Comparing Boundary Elements and Finite Elements

BEM is a numerical modeling tool that can be used instead of (or combined with) FEM for the analysis of electrostatics, magnetostatics, acoustics, corrosion, and more. Unlike FEM, BEM requires a surface mesh only, so the generation of a volumetric mesh throughout the computational domain is unnecessary.

BEM can be computationally efficient and easy to implement — when applied under the right circumstances. The method connects every degree of freedom with every other degree of freedom and works well for infinite domains, isotropic materials, and wires. However, BEM is not applicable for models with nonlinear or general inhomogeneous materials.

Take electrostatics as an example. In this area, a variety of modeling tasks can be streamlined by using BEM, including:

  • Modeling wires and isotropic materials
  • Setting up infinite domains
  • Postprocessing at arbitrary distances

In some cases, you can model some regions with BEM, model some domains with FEM, and then combine the two methods to experience the benefits of each.

A model of two magnetic rods.
A model of two parallel magnetic rods from the Electromagnetic Force Verification tutorial series.

Now that you have a basic rundown of BEM, you might be wondering what can you do with it. For one, this method is advantageous when accurate flux computation is important. In this series of tutorials, we investigate BEM as an alternative to FEM within the context of magnetostatics modeling — particularly for computing electromagnetic forces using the Maxwell stress tensor.

Let’s see how well BEM performs in comparison to FEM and then validate the approach with an analytical model.

Performing and Validating Electromagnetic Force Calculations

For this tutorial series, the following products have been used: the COMSOL Multiphysics® platform and the add-on AC/DC Module. Some of the techniques for verifying electromagnetic analyses in the tutorials include:

  • Using fillets, advanced meshing, and exterior force-probe surfaces to increase accuracy
  • Comparing BEM and FEM for several mesh sizes
  • Investigating mesh convergence via parametric sweeps

Part 1 of the series introduces you to the model geometries that will be used in parts 2 and 3 and gives detailed instructions on how to build them step by step.

Note: More experienced software users can skip the introduction in Part 1 and move on to Part 2. If you’re new to COMSOL Multiphysics, these instructions will help you get started with the basics of setting up a model geometry.

The model geometry in Part 2 is made up of a single rod in a semisphere with a second rod accounted for via symmetry. For the torque analysis in Part 3, a single rod is placed in a spherical domain and encapsulated by a cubic surface, which applies an external field to the rod.

The geometries of a model used for validating the use of BEM for magnetostatics modeling.
The model geometry for the electromagnetic force (left) and electromagnetic torque (right) models.

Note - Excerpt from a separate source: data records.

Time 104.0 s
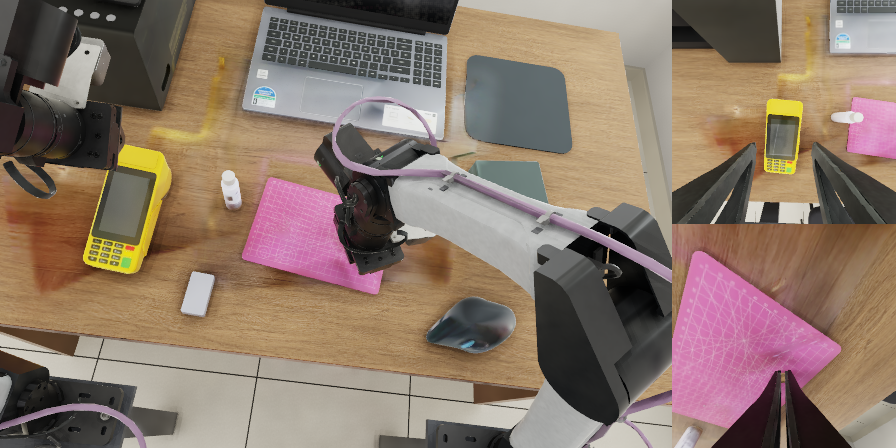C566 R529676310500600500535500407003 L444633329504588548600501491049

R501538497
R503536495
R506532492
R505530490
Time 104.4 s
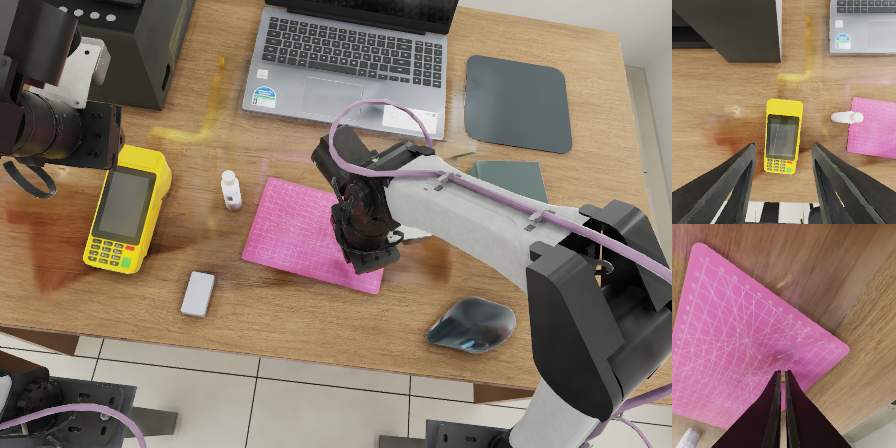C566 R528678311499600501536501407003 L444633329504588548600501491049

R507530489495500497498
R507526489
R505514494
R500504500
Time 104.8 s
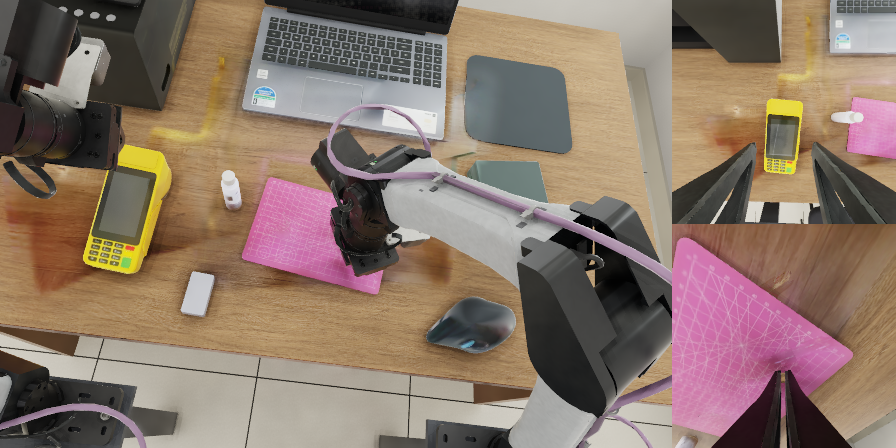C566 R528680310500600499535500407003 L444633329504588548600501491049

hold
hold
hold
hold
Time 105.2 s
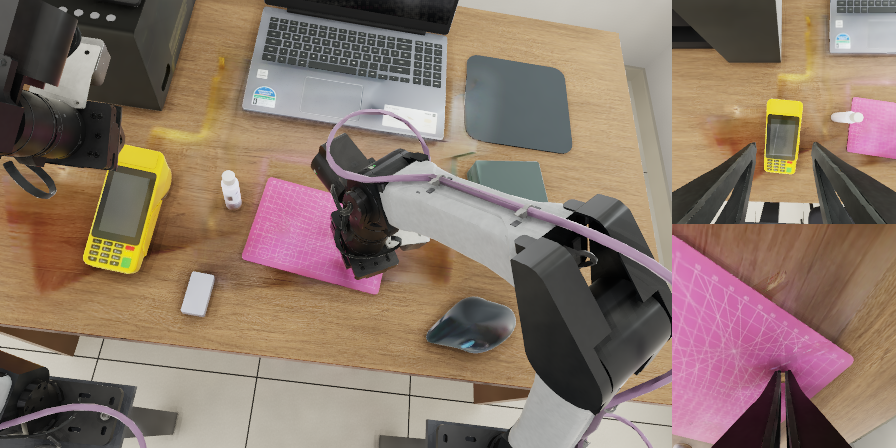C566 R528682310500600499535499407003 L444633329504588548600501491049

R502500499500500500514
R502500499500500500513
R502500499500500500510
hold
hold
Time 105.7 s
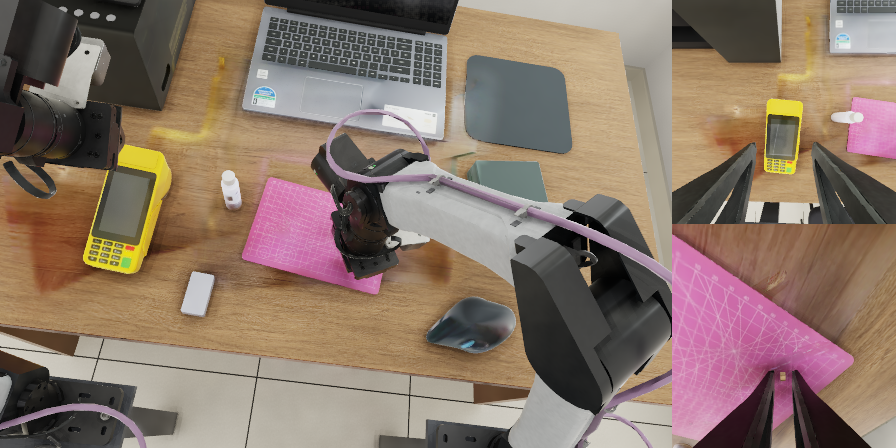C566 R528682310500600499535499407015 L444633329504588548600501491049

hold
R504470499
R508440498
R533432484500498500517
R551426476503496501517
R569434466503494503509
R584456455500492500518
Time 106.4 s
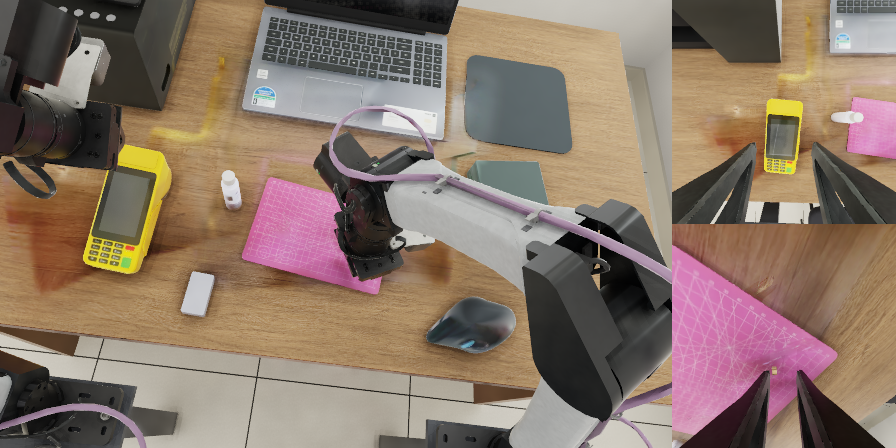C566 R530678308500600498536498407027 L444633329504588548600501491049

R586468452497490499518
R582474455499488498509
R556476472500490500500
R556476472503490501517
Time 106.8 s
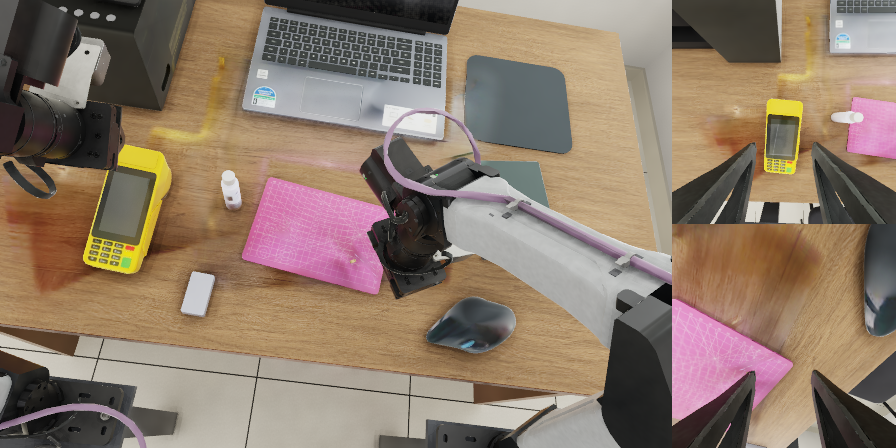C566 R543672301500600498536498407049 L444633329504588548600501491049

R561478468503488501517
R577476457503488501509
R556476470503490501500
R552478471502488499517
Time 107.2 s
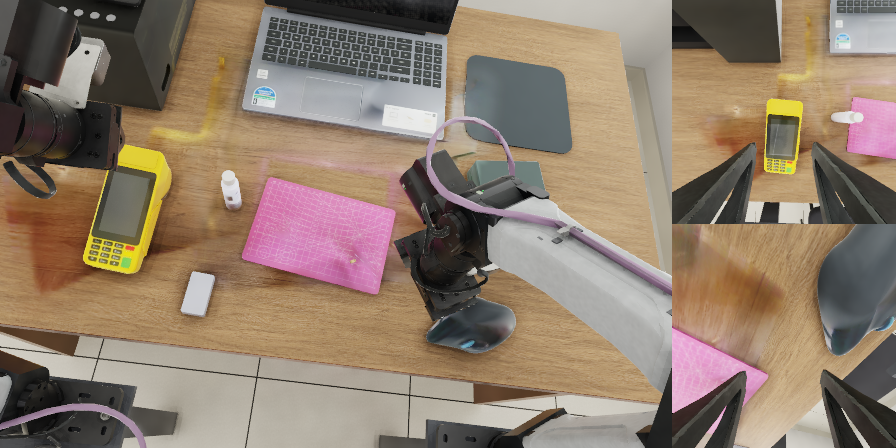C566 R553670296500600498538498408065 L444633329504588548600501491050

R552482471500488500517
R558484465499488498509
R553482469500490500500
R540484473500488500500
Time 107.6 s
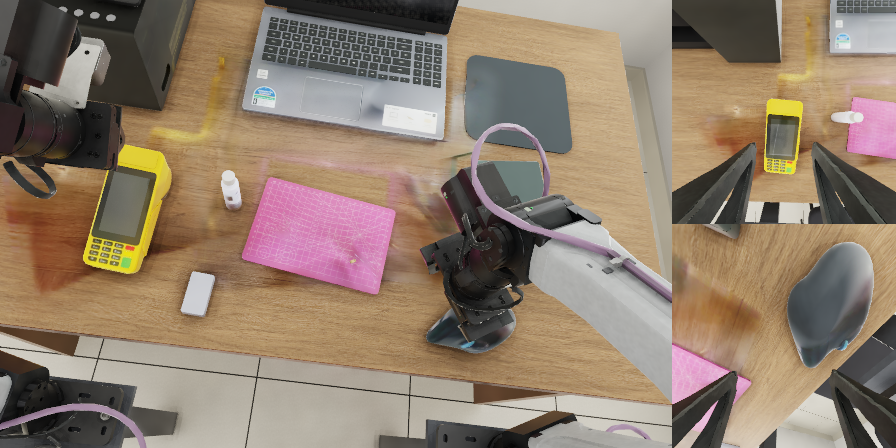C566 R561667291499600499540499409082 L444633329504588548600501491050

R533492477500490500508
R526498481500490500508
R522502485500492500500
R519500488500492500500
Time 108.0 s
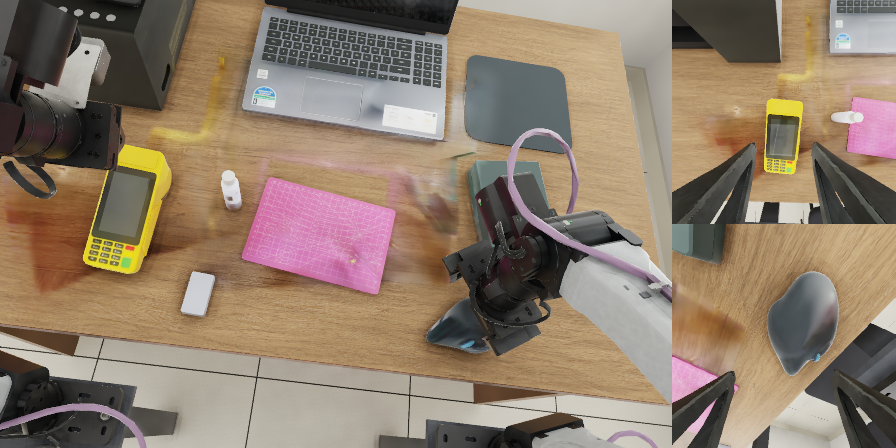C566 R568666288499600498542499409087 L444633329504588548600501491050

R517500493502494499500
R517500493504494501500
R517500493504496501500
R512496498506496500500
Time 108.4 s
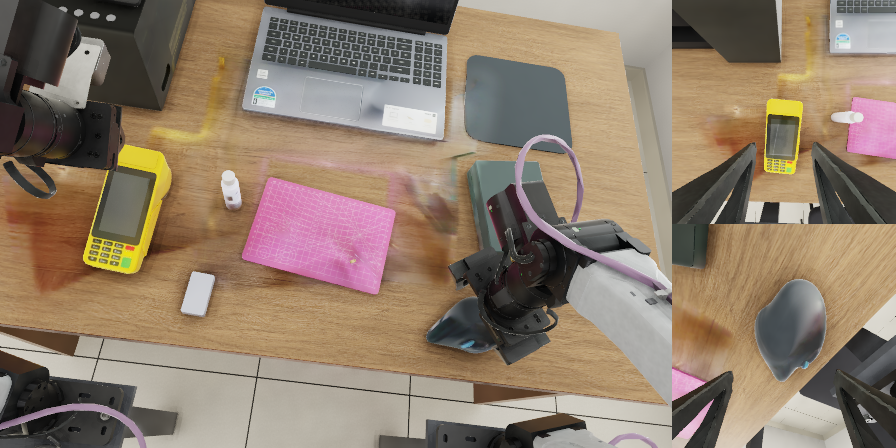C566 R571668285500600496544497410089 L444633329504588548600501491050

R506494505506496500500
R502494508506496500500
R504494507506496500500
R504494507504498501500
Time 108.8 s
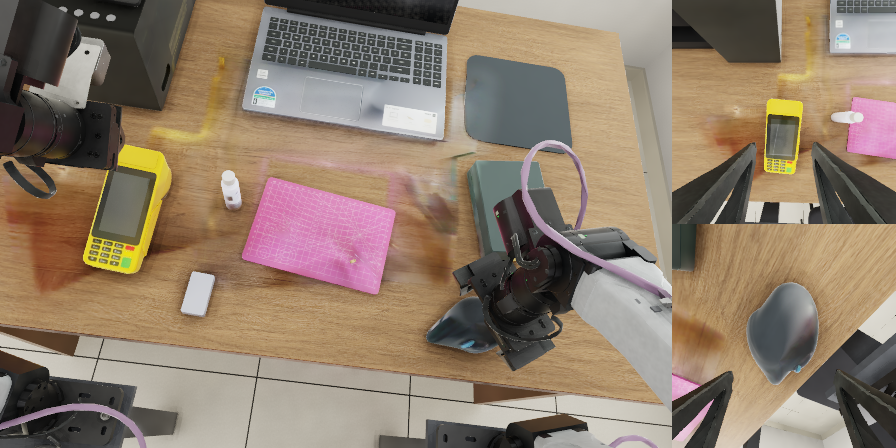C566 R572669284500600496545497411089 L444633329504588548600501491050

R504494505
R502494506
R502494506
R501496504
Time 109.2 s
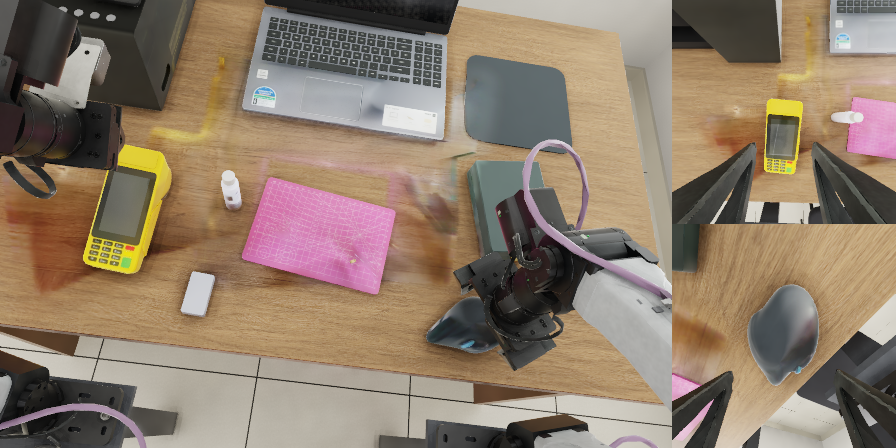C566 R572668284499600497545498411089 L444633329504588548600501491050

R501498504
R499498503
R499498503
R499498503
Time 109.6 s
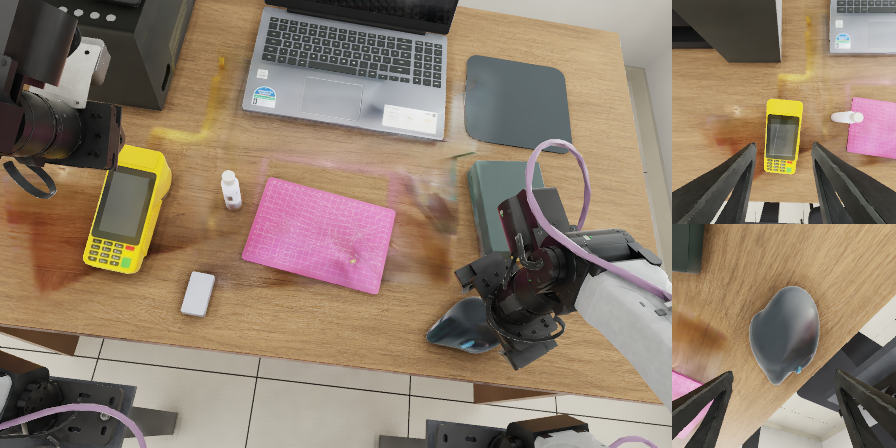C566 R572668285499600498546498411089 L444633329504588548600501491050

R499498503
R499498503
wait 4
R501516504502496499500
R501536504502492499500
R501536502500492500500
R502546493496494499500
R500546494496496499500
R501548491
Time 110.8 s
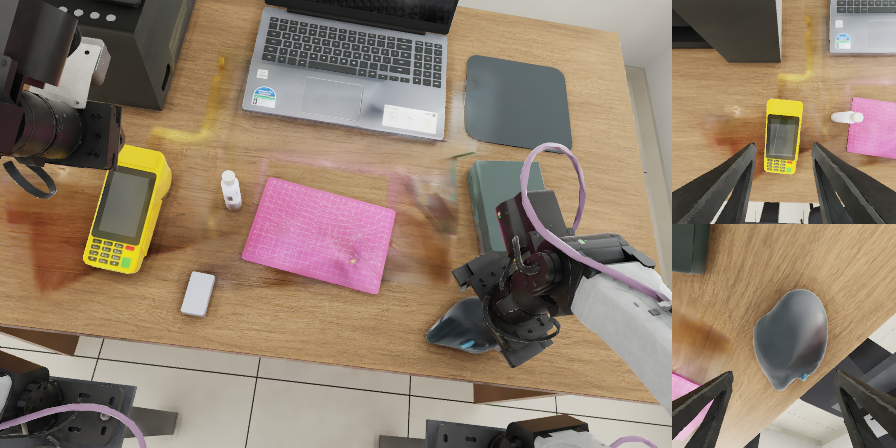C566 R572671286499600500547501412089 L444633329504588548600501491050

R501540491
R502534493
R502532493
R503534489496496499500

Calculating Magnetic Force with a Hybrid BEM–FEM Approach

There are many different ways to determine the electromagnetic force on a rigid body. When computing the forces using the Maxwell surface stress tensor, it is important to have accurate flux integrals for the magnetic field (H) and magnetic flux density (B).

BEM is quite strong in this area, offering a potential advantage when calculating force. Unlike with FEM, when using BEM, the flux normal to the boundary is entered directly as a degree of freedom, which allows for accurate flux computation without requiring reaction force integrals or weak constraints. By solving the models discussed here using BEM and comparing the results to FEM and analytical models, we can validate the use of BEM for electromagnetic force computations.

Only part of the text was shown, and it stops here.